We describe the assembly, operation, and cleaning of a flow apparatus designed to image fungal biofilm formation in real time while under flow. We also provide and discuss quantitative algorithms to be used on the acquired images.
In oropharyngeal candidiasis, members of the genus Candida must adhere to and grow on the oral mucosal surface while under the effects of salivary flow. While models for the growth under flow have been developed, many of these systems are expensive, or do not allow imaging while the cells are under flow. We have developed a novel apparatus that allows us to image the growth and development of Candida albicans cells under flow and in real-time. Here, we detail the protocol for the assembly and use of this flow apparatus, as well as the quantification of data that are generated. We are able to quantify the rates that the cells attach to and detach from the slide, as well as to determine a measure of the biomass on the slide over time. This system is both economical and versatile, working with many types of light microscopes, including inexpensive benchtop microscopes, and is capable of extended imaging times compared to other flow systems. Overall, this is a low-throughput system that can provide highly detailed real-time information on the biofilm growth of fungal species under flow.

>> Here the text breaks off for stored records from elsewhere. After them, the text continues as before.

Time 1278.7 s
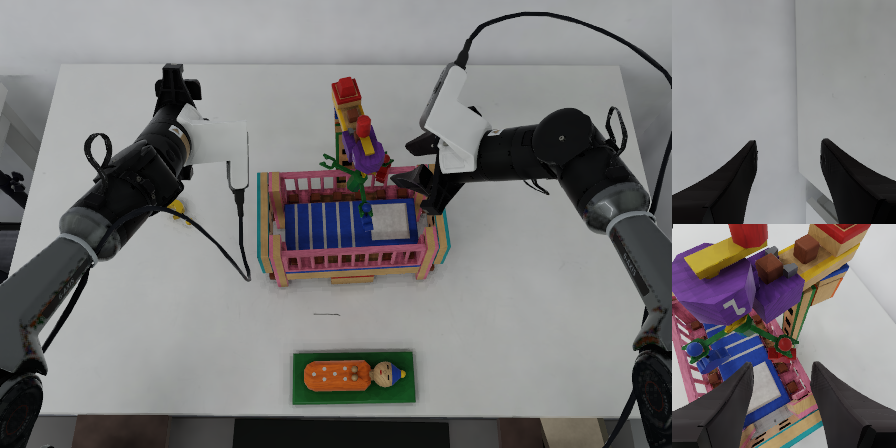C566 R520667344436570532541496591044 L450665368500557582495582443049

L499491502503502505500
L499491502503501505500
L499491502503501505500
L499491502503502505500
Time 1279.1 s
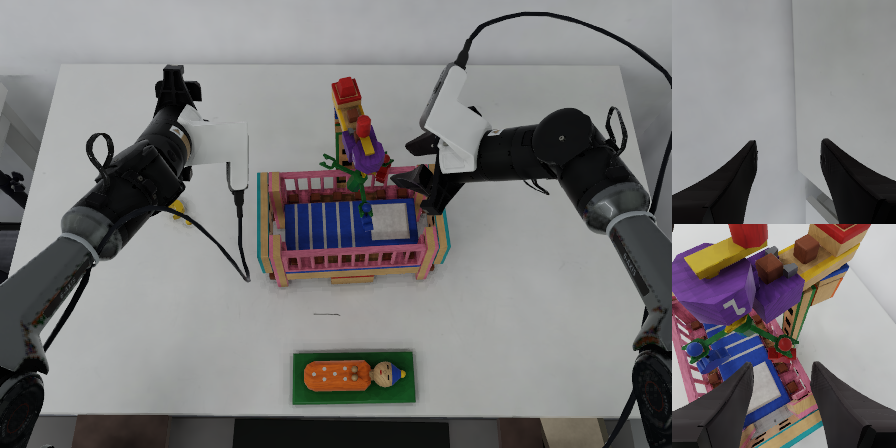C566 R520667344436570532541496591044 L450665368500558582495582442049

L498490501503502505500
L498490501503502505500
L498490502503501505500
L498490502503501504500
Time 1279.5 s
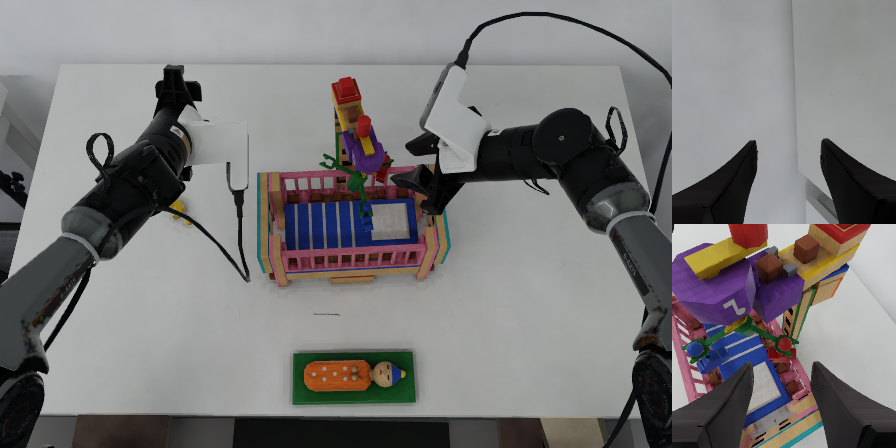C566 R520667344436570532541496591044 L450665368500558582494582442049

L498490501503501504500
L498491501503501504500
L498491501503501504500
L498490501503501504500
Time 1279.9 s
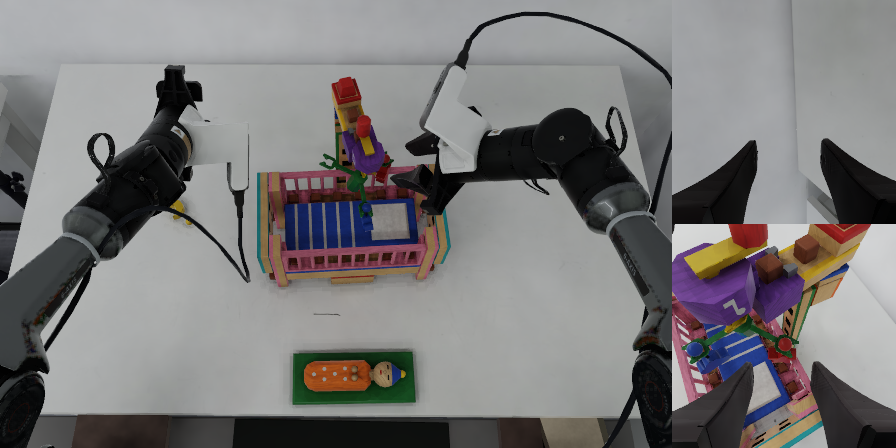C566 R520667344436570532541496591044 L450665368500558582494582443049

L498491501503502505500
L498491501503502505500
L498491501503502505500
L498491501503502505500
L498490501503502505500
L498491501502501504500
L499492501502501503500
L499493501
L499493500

Candida albicans (C. albicans) is an opportunistic fungal pathogen of humans that can infect many tissue types, including oral mucosal surfaces, causing oropharyngeal candidiasis and resulting in a lower quality of life for affected individuals1. Biofilm formation is an important characteristic for the pathogenesis of C. albicans, and numerous studies have been done on the formation and function of C. albicans biofilms2,3,4,5, many of which have been conducted using static (no flow) in vitro models. However, C. albicans must adhere and grow in the presence of salivary flow in the oral cavity. Numerous flow systems have been developed to allow for live-cell imaging6,7,8,9,10. These different flow systems have been designed for different purposes, and therefore each system has different strengths and weaknesses. We found that many of the flow systems appropriate for C. albicans were costly, required complex fabricated parts, or could not be imaged during flow and had to be stopped prior to imaging. Therefore, we developed a novel flow apparatus to study C. albicans biofilm formation under flow11. During the design of our flow apparatus, we followed these major considerations. First, we wanted to be able to quantify multiple aspects of the biofilm growth and development in real-time without requiring the use of fluorescent cells (allowing us to study mutant strains and unmodified clinical isolates easily). Second, we wanted all parts to be commercially available with little to no modifications (i.e., no custom fabrication), allowing others to more easily recreate our system, and allowing for easy repairs. Third, we also wanted to allow for extended imaging times at reasonably high flow rates. Lastly, we wanted, following a period of cells attaching to the substrate under flow, to be able to monitor the biofilm growth over an extended time without introducing new cells.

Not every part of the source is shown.